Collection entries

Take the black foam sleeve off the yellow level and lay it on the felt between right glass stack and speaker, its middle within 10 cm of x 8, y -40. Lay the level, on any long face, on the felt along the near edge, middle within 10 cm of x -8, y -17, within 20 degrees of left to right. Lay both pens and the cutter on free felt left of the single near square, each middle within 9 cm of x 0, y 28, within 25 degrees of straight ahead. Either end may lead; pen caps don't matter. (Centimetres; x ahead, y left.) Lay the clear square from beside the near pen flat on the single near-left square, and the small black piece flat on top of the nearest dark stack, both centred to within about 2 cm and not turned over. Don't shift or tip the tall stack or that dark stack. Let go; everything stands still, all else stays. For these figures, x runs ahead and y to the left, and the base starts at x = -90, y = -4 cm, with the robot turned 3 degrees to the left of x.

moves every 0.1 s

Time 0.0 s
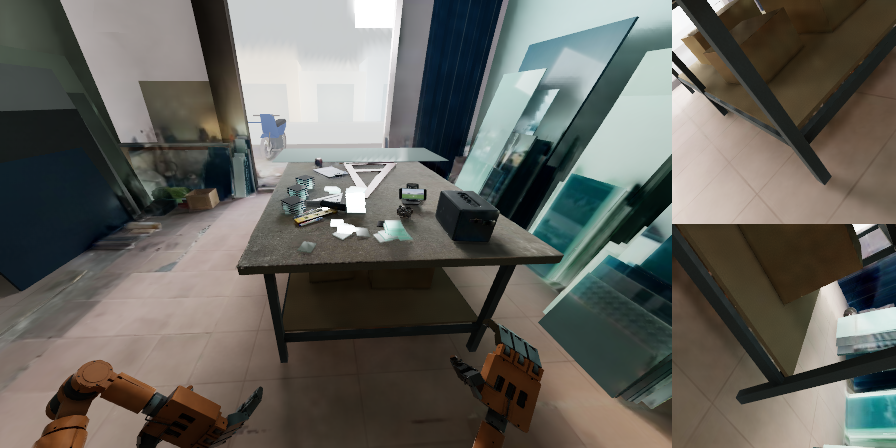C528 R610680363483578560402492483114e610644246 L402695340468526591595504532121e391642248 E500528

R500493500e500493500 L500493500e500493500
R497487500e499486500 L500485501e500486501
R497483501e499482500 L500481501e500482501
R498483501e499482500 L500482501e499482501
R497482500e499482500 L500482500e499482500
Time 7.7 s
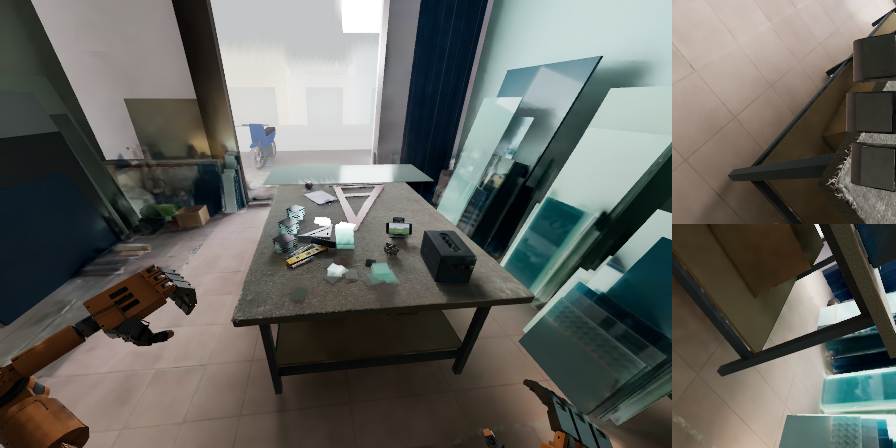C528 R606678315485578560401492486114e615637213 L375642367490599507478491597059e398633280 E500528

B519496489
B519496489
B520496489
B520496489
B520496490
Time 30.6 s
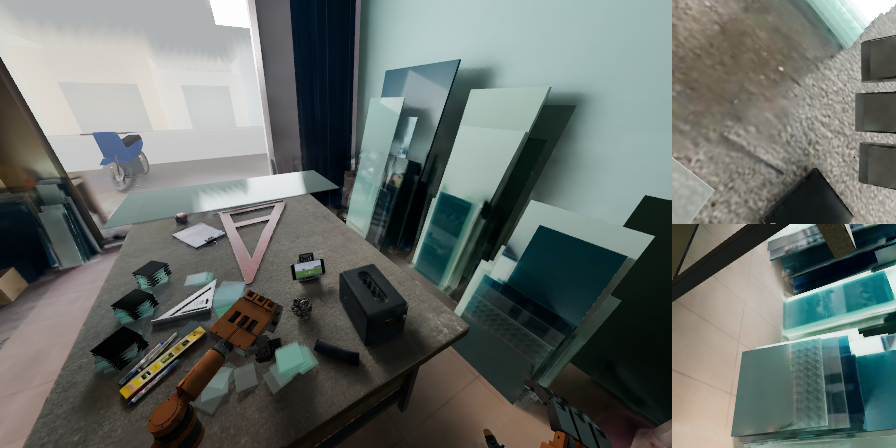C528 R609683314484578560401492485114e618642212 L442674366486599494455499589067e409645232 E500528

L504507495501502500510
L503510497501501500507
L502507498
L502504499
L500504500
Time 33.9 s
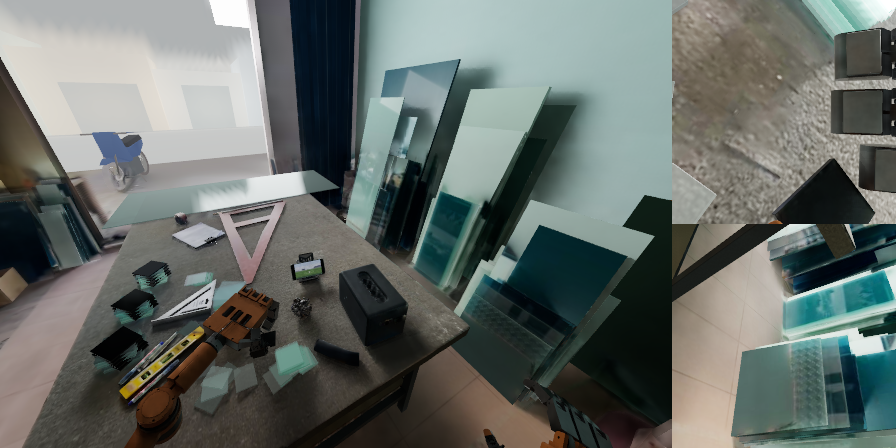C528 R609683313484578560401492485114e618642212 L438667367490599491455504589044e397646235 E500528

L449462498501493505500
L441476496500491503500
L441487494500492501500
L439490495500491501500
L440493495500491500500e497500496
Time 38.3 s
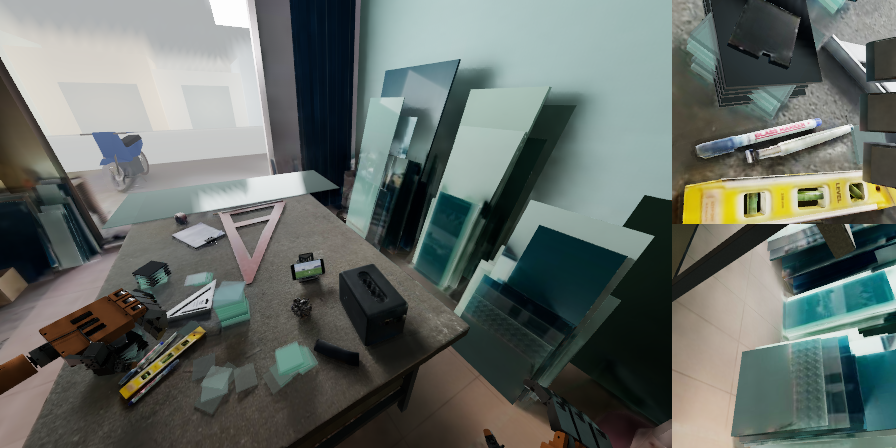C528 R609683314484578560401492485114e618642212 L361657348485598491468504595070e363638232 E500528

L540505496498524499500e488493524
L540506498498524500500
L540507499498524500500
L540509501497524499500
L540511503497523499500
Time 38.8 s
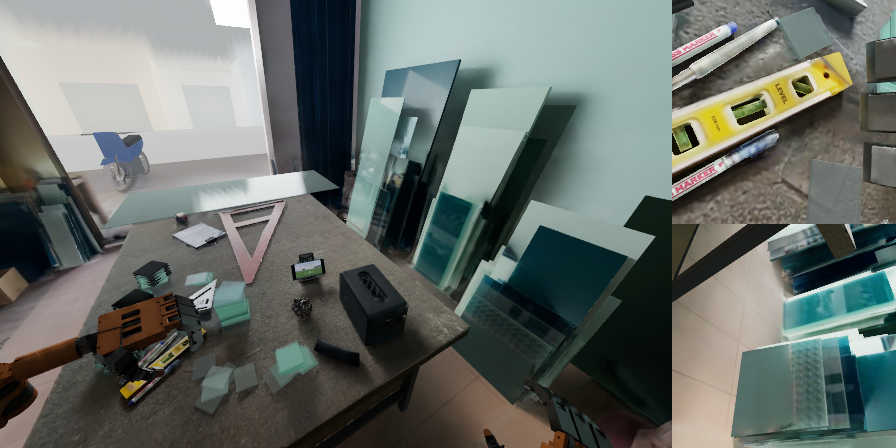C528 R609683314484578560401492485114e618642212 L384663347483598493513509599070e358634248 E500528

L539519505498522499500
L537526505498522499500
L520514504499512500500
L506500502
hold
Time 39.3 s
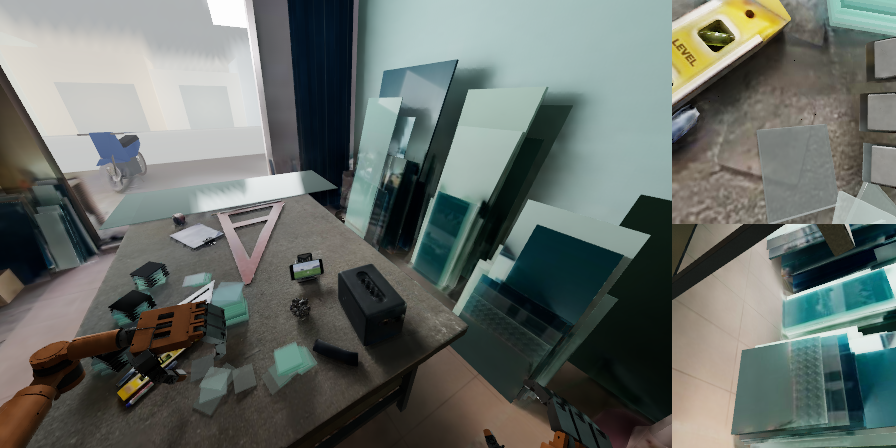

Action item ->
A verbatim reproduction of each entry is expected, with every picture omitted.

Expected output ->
Take the black foam sleeve off the yellow level and lay it on the felt between right glass stack and speaker, its middle within 10 cm of x 8, y -40. Lay the level, on any long face, on the felt along the near edge, middle within 10 cm of x -8, y -17, within 20 degrees of left to right. Lay both pens and the cutter on free felt left of the single near square, each middle within 9 cm of x 0, y 28, within 25 degrees of straight ahead. Either end may lead; pen caps don't matter. (Centimetres; x ahead, y left.) Lay the clear square from beside the near pen flat on the single near-left square, and the small black piece flat on top of the nearest dark stack, both centred to within about 2 cm and not turned over. Don't shift or tip the tall stack or that dark stack. Let go; everything stands still, all else stays. For these figures, x runs ahead and y to the left, and the base starts at x = -90, y = -4 cm, with the robot turned 3 degrees to the left of x.

moves every 0.1 s

Time 0.0 s
C528 R610680363483578560402492483114e610644246 L402695340468526591595504532121e391642248 E500528

R500493500e500493500 L500493500e500493500
R497487500e499486500 L500485501e500486501
R497483501e499482500 L500481501e500482501
R498483501e499482500 L500482501e499482501
R497482500e499482500 L500482500e499482500
Time 7.7 s
C528 R606678315485578560401492486114e615637213 L375642367490599507478491597059e398633280 E500528

B519496489
B519496489
B520496489
B520496489
B520496490
Time 30.6 s
C528 R609683314484578560401492485114e618642212 L442674366486599494455499589067e409645232 E500528

L504507495501502500510
L503510497501501500507
L502507498
L502504499
L500504500
Time 33.9 s
C528 R609683313484578560401492485114e618642212 L438667367490599491455504589044e397646235 E500528

L449462498501493505500
L441476496500491503500
L441487494500492501500
L439490495500491501500
L440493495500491500500e497500496
Time 38.3 s
C528 R609683314484578560401492485114e618642212 L361657348485598491468504595070e363638232 E500528

L540505496498524499500e488493524
L540506498498524500500
L540507499498524500500
L540509501497524499500
L540511503497523499500
Time 38.8 s
C528 R609683314484578560401492485114e618642212 L384663347483598493513509599070e358634248 E500528

L539519505498522499500
L537526505498522499500
L520514504499512500500
L506500502
hold
Time 39.3 s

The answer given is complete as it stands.